Fortunately I was sitting next to a pregnant couple on my flight home who were masked, and didn’t remove their masks even for beverage service. (I felt a bit guilty when I removed mine to drink my water and eat my energy bar, but I did my best not to breathe on them.)
DD, the law clearly gives the CDC the power to enforce whatever measures it deems necessary to prevent disease transmission on public transportation. If the CDC decides that masks are no longer necessary, or if Congress passes a bill stripping that power from them, then fine. But it shouldn’t be up to one district court judge with no real experience in law (not to mention public health or even politics) to decide what the CDC can and can’t do.
Maroon
MSP?
Googling got me something about the British Columbia ‘Medical Services Plan’, which doesn’t sound like what you are talking about.
Please expand TLA ;-)
Airport, surely – Minneapolis?
Sorry. MSP—Minneapolis-St. Paul International Airport.
So a pandemic can be ignored if the bodies remain indoors?
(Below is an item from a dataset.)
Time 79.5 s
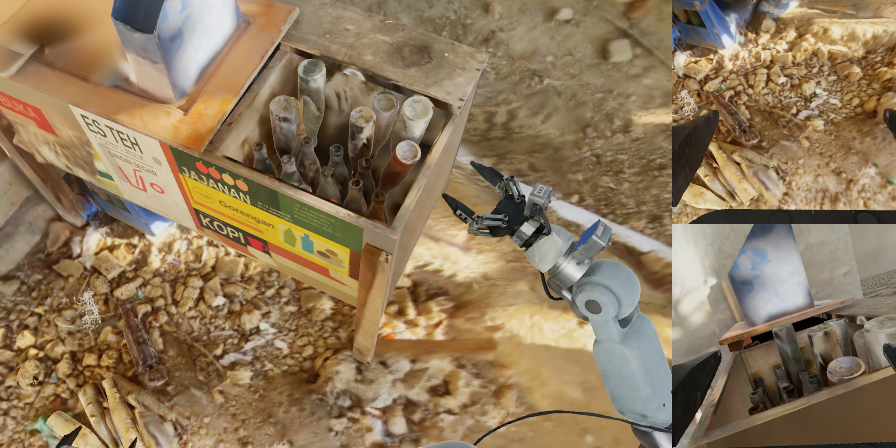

That sounds awfully callous, especially to me, as I’m currently on day 12 of my second bout with covid in less than two months; the last one started two months ago today, and this one is going exactly the same way. I’m still having trouble breathing and need to wear my CPAP all day and night. I only had TWO DAYS of normal breathing between recovering from the last bout and going down with this one.
It seems I’m going to have to stay in isolation for the rest of my life if people won’t wear masks.
Ugh, I didn’t realize that about the two days, tigger. That’s horrible.
Thank you, Ophelia. To say it was disappointing would be something of an understatement. Still, I must stay a good little stoic, if only because crying makes it harder to breathe.